Once the IV was in, Reams was out. She wouldn’t learn her diagnosis for nearly a month.

“That was it. I don’t remember anything after that. Twenty-seven days later I woke up after a coma. Twenty-seven days later. My fingers were black. My toes were black. I had a ventilator breathing for me, and I couldn’t talk.”

Nearly three years later her shoes are 2½ sizes smaller than they were that October night, and they’re wildly more expensive. She wears a fentanyl patch and takes narcotic painkillers, as well as dozens of other meds and treatments on a regular basis.

She had survived sepsis, a condition where toxins in the blood attack tissue and the vital organs. Sometimes it’s described as blood poisoning. It’s extremely serious and one of, if not the most, expensive reasons for hospitalization.

Sepsis shut down her organs and caused tissue death in her digits. All of her toes were amputated, as were most of her fingers above the knuckle. She had to relearn how to walk.

Her lungs don’t absorb oxygen like they should, so she has less energy. She shuffles around her house in puffy pink socks trying not to stub her feet and breathing oxygen pumped through 50 feet of tube that leashes her to the machine in the dining room like a dog chained to a tree.

The damage from the sepsis, which was brought on by a urinary tract infection she didn’t know she had, will be permanent.

Fortunately, she has not just one, but four health insurance carriers, so she doesn’t have to pay out of pocket for the $5,000 to $6,000 her treatments cost each month, assuming it’s been a good month and she hasn’t required a visit to the emergency room.

Actually, by the time she got to the hospital, she was in septic shock, the most severe stage of sepsis. Sepsis kills 28 to 50 percent of people who get it, according to the Center for Disease Control and Prevention (CDC).

Coping

The Air Force gave Reams an American flag that flew over the capitol in Tallahassee when she retired as a master sergeant after more than 20 years. Her husband also is a retired airman, and three of their children have followed the couple’s footsteps into the Air Force as well, just as Reams and her sister had followed their father.

In the Air Force, Reams had top secret security clearances and was for a time involved in monitoring Air Force One, she said. She also holds a degree in education.

But her neurological function has been diminished. She’s quicker to anger than she used to be.

Early in her rehab she took an IQ test and scored 75, which is the threshold for mental disability. Reams doesn’t believe the score; she said the test administrator moved through the test too quickly, so she grew frustrated and stopped trying.

More than a million Americans get sepsis each year, according to the CDC, killing more than a quarter-million of them, including thousands of children, according to Sepsis Alliance. It’s the most common cause of death for people with cancer and AIDS, and a study released last month suggests sepsis is responsible for up to half of all hospital deaths.
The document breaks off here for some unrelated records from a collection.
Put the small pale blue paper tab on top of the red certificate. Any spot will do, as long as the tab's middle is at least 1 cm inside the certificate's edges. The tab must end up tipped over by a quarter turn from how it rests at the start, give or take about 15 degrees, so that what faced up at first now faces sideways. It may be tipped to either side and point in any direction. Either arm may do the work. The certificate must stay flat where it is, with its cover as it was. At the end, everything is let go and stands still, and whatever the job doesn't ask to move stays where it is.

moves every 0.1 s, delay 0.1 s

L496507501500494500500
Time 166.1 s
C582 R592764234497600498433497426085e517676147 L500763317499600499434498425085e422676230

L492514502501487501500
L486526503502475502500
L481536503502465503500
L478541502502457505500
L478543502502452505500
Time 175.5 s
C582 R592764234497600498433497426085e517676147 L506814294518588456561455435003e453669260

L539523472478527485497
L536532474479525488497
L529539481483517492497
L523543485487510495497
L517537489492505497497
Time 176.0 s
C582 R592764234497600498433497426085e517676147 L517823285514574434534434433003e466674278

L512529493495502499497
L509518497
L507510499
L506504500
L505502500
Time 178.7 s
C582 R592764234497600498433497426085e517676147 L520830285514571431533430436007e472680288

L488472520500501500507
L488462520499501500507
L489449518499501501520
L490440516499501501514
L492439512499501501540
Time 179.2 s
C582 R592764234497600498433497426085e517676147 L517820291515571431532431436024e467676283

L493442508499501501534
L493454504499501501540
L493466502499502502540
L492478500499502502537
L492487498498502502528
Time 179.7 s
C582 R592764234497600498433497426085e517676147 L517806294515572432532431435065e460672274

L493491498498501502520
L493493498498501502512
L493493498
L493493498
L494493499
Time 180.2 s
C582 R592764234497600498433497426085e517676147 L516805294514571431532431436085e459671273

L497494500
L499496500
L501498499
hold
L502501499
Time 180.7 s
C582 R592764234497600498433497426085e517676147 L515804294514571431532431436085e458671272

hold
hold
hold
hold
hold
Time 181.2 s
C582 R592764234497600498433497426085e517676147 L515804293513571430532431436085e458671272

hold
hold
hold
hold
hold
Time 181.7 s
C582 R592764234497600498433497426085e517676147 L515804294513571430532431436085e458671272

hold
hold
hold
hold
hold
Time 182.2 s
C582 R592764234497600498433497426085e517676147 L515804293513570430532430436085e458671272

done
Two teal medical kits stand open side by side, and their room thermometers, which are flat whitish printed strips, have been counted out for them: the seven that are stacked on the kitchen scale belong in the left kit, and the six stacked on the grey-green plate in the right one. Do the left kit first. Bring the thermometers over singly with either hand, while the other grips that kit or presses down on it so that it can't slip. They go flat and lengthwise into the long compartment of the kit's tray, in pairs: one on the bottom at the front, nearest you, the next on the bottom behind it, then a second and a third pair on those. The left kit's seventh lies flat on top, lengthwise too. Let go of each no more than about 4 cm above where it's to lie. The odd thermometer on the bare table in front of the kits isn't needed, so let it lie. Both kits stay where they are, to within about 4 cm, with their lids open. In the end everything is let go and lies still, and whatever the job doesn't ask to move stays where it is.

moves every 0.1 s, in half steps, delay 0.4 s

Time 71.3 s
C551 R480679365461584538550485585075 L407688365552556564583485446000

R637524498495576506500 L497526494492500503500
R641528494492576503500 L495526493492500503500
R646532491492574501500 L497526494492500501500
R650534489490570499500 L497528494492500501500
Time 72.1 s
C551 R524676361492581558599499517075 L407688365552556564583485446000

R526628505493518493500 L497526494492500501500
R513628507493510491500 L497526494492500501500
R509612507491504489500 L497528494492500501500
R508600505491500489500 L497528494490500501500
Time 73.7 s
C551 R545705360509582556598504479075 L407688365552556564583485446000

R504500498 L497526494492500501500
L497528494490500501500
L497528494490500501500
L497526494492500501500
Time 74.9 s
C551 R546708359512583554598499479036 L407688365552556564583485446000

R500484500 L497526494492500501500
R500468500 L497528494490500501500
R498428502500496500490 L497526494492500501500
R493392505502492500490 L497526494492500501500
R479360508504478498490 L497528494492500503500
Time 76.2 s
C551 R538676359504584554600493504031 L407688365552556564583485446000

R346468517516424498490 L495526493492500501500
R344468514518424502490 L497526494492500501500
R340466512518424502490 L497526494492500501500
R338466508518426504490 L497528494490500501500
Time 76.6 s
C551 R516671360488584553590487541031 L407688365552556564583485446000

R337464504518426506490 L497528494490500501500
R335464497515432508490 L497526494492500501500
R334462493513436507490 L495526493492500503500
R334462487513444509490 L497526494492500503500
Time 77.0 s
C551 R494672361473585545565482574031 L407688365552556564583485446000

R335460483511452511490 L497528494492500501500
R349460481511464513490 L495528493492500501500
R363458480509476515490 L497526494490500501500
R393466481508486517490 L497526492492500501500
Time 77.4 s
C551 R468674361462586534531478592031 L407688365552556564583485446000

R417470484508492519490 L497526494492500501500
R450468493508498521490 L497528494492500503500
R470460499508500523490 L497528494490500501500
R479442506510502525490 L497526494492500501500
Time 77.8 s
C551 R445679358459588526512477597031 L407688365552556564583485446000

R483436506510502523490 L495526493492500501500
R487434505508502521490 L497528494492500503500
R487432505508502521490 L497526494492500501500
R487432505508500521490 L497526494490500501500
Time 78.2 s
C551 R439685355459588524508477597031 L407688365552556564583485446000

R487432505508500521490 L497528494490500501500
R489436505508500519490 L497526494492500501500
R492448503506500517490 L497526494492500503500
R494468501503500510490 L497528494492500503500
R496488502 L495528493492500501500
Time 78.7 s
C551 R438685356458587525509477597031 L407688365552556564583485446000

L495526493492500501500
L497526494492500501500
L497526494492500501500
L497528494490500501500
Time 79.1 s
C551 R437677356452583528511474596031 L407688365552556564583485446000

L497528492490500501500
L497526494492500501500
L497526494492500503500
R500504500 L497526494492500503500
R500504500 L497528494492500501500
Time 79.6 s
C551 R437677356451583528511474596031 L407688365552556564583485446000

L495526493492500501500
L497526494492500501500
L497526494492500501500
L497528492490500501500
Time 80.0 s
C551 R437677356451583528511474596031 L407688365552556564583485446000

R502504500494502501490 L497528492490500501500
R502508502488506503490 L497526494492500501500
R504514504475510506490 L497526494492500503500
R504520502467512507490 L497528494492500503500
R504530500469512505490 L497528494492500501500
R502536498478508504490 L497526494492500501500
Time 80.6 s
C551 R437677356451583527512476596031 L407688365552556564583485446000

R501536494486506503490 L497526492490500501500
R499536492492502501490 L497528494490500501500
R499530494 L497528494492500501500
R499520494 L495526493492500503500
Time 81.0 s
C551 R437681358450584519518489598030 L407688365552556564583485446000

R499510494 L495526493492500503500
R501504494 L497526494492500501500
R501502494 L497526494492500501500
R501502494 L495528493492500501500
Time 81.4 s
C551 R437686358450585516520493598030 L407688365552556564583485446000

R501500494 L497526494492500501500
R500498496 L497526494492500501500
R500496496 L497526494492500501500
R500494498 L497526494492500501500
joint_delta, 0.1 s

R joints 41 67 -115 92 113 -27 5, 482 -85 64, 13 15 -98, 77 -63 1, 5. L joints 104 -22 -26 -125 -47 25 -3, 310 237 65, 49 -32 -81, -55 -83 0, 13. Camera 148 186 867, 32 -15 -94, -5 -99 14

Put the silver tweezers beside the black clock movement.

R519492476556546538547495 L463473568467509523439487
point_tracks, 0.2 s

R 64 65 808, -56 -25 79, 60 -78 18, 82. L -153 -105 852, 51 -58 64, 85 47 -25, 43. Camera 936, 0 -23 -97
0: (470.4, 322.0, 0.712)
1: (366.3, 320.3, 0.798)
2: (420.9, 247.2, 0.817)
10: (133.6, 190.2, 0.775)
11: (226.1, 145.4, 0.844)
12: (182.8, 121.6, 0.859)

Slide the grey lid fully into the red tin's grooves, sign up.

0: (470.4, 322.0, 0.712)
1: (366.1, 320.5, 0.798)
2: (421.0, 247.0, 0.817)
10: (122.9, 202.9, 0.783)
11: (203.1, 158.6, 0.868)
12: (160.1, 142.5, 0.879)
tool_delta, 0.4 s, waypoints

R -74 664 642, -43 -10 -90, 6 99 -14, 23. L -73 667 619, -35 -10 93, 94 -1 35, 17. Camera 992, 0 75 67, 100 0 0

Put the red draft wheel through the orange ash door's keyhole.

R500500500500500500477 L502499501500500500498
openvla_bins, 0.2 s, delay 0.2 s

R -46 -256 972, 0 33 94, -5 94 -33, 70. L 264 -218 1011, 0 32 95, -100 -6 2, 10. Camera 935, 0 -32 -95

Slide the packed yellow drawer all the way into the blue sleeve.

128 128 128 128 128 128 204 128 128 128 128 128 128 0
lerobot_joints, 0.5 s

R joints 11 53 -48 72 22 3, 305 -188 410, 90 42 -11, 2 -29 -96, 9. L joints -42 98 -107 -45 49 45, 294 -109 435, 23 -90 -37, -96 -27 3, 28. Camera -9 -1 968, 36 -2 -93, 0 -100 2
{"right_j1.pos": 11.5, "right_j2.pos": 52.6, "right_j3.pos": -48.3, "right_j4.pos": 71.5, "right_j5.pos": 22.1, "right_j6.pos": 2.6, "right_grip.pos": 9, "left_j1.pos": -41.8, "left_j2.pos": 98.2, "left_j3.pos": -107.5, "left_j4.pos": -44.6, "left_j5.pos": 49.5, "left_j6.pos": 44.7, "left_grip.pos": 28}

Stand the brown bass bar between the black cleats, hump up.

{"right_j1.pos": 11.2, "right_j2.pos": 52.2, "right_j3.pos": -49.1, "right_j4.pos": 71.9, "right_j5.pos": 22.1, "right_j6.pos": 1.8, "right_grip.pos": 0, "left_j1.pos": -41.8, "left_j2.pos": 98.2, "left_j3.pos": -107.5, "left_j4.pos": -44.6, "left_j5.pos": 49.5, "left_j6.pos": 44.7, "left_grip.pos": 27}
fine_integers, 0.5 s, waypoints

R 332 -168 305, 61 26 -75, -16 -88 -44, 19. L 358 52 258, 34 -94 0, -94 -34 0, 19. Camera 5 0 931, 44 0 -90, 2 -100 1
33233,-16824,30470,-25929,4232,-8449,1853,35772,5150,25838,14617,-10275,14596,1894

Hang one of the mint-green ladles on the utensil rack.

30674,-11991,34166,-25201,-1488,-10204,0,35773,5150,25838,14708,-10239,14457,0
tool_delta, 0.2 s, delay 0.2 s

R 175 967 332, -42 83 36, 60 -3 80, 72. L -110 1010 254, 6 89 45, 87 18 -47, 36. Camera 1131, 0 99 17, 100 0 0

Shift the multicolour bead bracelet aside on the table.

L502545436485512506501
But in 2013, a Sepsis Alliance/Harris Interactive poll found fewer than half of Americans had even heard the word sepsis. Reams wants to change that.

“We don’t hear about it,” she said. “We need to hear about it, because I lost my independence.”

Her husband is writing a book on their experience, and she has approached strangers to ask if they know what sepsis is. She’s got Sepsis Alliance materials at the ready, including donation envelopes, and she’s planning a trip to New York in the fall to attend the Sepsis Alliance annual ceremony honoring Sepsis Heroes.